In response to reports of officers moving between police departments after facing disciplinary action in one town, a bill sponsored by Assemblywoman Nancy Pinkin (D-Middlesex) would establish an Employment Application Registry database in the Division of State Police to promote inter-agency transparency. The legislation was advanced by the Assembly Law and Public Safety Committee on Monday.

A recent law passed in July requires law enforcement agencies throughout the state to share disciplinary records of officers who move to another agency. However, law enforcement agencies are not currently required to share information regarding applicants who are initially deemed disqualified for employment.

Under the bill (A-4379), the Superintendent of State Police would be required to establish and maintain an Employment Application Registry database with confidential information about any individual who applies for a law enforcement position and whether an offer of employment is extended to them.

The legislation directs the Attorney General to issue guidelines regarding what would disqualify an applicant from employment. If an applicant is not hired, the reason an offer was not made must be listed in the registry – including whether the applicant was denied due to a failed drug test and/or the aforementioned guidelines.

Every New Jersey law enforcement agency would be required to check the Employment Application Registry prior to making an offer of employment.

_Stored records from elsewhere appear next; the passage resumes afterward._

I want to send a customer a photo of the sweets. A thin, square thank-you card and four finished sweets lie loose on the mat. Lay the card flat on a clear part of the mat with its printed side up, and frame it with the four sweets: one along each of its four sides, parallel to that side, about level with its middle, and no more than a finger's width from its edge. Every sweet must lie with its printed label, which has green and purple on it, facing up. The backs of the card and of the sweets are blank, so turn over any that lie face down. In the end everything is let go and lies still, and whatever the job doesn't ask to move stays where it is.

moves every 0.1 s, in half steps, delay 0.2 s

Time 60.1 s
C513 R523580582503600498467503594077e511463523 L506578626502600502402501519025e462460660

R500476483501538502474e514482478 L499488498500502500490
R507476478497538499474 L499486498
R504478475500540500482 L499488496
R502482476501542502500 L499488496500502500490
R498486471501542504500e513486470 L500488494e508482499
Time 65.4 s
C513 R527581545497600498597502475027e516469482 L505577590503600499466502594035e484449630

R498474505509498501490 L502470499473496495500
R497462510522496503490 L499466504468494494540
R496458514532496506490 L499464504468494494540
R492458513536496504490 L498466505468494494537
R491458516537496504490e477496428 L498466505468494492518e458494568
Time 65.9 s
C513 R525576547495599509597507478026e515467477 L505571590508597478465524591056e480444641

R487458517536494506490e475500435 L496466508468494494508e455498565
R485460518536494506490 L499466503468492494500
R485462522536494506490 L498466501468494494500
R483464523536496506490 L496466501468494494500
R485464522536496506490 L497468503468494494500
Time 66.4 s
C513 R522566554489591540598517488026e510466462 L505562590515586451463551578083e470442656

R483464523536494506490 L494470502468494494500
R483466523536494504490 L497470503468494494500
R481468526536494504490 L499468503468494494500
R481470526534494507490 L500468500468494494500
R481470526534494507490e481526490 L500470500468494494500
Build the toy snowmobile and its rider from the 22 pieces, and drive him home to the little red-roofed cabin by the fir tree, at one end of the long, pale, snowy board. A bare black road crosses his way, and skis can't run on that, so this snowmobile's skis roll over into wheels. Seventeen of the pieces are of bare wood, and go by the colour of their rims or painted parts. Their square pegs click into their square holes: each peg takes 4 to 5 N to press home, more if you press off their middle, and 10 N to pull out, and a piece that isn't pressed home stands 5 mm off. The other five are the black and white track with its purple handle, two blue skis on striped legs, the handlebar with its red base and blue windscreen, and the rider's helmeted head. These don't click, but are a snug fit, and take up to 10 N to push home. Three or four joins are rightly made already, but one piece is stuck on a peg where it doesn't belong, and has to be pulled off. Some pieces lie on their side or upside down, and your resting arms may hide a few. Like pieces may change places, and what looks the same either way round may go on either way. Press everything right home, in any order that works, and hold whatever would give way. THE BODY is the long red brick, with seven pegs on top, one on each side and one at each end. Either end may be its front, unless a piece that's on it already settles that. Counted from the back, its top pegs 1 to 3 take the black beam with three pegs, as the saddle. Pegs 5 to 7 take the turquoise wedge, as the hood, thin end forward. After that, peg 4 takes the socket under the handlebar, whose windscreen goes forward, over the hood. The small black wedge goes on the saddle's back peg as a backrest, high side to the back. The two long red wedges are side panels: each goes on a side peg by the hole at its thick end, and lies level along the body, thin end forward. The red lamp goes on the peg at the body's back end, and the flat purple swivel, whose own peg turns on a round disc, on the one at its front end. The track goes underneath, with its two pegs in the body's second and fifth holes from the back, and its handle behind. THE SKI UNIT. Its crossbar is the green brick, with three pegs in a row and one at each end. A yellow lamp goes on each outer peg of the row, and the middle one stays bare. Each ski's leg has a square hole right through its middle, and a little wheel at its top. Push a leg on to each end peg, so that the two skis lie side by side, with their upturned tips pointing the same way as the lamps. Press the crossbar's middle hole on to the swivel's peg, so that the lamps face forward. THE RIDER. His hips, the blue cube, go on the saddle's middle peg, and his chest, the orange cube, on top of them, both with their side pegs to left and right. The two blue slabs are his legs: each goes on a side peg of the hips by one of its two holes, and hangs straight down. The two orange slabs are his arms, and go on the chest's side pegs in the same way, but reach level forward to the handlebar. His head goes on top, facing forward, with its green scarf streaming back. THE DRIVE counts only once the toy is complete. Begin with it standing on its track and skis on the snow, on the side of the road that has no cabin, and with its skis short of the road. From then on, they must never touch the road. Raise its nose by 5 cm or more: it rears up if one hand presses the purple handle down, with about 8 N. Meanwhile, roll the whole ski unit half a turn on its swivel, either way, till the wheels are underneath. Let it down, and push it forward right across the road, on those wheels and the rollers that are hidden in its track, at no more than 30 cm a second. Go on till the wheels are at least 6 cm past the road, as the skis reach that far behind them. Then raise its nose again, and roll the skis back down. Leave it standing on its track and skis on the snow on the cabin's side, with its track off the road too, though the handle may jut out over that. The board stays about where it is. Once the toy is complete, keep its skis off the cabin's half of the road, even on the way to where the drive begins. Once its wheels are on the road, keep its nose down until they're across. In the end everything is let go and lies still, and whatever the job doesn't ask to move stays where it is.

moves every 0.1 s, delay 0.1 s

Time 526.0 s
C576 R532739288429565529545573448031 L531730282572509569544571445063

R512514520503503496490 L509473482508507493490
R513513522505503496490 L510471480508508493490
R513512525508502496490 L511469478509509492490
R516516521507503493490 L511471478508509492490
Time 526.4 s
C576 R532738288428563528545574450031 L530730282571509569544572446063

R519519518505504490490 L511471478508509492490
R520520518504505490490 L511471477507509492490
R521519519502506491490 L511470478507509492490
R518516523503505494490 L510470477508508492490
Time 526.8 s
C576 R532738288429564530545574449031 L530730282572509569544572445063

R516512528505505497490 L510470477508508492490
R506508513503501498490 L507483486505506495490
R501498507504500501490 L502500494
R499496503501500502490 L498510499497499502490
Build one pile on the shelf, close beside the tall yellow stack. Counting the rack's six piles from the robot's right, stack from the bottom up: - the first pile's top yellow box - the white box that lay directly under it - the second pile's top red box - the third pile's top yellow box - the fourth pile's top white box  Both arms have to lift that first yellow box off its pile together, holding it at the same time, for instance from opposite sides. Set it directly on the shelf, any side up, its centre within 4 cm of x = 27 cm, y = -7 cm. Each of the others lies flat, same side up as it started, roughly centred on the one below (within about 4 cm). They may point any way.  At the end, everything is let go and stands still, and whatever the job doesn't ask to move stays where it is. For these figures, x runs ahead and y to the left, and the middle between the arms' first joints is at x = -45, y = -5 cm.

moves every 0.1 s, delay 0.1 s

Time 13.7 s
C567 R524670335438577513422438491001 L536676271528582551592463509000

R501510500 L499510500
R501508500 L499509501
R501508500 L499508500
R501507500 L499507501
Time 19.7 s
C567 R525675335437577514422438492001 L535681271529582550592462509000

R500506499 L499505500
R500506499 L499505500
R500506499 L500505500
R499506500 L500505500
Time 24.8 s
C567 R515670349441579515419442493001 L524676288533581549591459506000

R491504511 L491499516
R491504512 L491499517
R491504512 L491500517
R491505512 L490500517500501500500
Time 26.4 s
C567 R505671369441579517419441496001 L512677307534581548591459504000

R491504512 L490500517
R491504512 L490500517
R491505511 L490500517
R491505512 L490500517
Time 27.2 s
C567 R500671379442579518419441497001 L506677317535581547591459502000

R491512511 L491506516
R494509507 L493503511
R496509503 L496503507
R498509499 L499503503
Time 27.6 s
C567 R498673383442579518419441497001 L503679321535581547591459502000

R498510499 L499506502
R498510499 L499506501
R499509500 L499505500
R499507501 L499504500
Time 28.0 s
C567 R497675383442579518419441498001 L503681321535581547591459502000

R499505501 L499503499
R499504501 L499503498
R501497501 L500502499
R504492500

Upon the legislation advancing, Assemblywoman Pinkin issued the following statement:

“If an individual does not meet the necessary qualifications to serve in law enforcement, it must be clear to all agencies throughout our state. Closing the gaps in communication will ensure agencies are hiring prospective officers of the highest caliber for the job.

“Right now, a police department in one town may not have access to the same information another department had that led them to turn down an applicant. A statewide application registry would provide a way for police departments to quickly share relevant information with one another.

“This enhanced inter-agency communication will help expedite the employment process while ensuring law enforcement agencies are staffed with highly qualified candidates, which will ultimately prove beneficial for the well-being of all our communities.”